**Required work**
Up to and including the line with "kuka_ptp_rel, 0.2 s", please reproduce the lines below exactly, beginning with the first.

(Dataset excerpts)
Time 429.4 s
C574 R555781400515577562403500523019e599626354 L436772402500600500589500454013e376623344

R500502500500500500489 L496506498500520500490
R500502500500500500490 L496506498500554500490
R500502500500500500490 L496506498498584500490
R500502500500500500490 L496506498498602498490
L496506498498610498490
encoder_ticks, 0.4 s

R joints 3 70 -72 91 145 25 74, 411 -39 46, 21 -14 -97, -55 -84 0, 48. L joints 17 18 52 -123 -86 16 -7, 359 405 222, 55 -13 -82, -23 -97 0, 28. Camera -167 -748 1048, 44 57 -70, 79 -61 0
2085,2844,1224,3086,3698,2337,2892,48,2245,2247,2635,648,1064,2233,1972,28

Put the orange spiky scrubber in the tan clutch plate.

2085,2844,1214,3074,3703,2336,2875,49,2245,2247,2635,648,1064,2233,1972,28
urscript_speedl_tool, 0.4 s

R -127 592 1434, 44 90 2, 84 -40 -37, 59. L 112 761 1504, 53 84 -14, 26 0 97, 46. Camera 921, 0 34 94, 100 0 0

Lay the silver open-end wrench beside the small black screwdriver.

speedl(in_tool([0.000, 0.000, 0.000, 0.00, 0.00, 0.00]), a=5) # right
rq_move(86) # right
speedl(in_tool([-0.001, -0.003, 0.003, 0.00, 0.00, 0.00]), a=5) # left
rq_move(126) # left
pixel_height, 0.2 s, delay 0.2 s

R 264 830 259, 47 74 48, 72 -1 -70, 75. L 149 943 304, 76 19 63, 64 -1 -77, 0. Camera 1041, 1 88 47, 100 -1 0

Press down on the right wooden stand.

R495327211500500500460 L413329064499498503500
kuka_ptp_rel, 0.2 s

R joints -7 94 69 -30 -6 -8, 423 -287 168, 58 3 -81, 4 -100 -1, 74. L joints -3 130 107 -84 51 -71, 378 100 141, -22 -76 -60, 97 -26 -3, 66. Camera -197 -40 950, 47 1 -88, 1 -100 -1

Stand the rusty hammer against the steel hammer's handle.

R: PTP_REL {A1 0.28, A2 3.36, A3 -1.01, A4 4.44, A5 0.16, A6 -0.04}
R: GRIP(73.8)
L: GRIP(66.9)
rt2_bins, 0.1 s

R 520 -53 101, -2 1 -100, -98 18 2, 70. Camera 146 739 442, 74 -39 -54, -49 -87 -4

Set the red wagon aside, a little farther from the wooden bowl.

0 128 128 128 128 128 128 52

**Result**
Time 429.4 s
C574 R555781400515577562403500523019e599626354 L436772402500600500589500454013e376623344

R500502500500500500489 L496506498500520500490
R500502500500500500490 L496506498500554500490
R500502500500500500490 L496506498498584500490
R500502500500500500490 L496506498498602498490
L496506498498610498490
encoder_ticks, 0.4 s

R joints 3 70 -72 91 145 25 74, 411 -39 46, 21 -14 -97, -55 -84 0, 48. L joints 17 18 52 -123 -86 16 -7, 359 405 222, 55 -13 -82, -23 -97 0, 28. Camera -167 -748 1048, 44 57 -70, 79 -61 0
2085,2844,1224,3086,3698,2337,2892,48,2245,2247,2635,648,1064,2233,1972,28

Put the orange spiky scrubber in the tan clutch plate.

2085,2844,1214,3074,3703,2336,2875,49,2245,2247,2635,648,1064,2233,1972,28
urscript_speedl_tool, 0.4 s

R -127 592 1434, 44 90 2, 84 -40 -37, 59. L 112 761 1504, 53 84 -14, 26 0 97, 46. Camera 921, 0 34 94, 100 0 0

Lay the silver open-end wrench beside the small black screwdriver.

speedl(in_tool([0.000, 0.000, 0.000, 0.00, 0.00, 0.00]), a=5) # right
rq_move(86) # right
speedl(in_tool([-0.001, -0.003, 0.003, 0.00, 0.00, 0.00]), a=5) # left
rq_move(126) # left
pixel_height, 0.2 s, delay 0.2 s

R 264 830 259, 47 74 48, 72 -1 -70, 75. L 149 943 304, 76 19 63, 64 -1 -77, 0. Camera 1041, 1 88 47, 100 -1 0

Press down on the right wooden stand.

R495327211500500500460 L413329064499498503500
kuka_ptp_rel, 0.2 s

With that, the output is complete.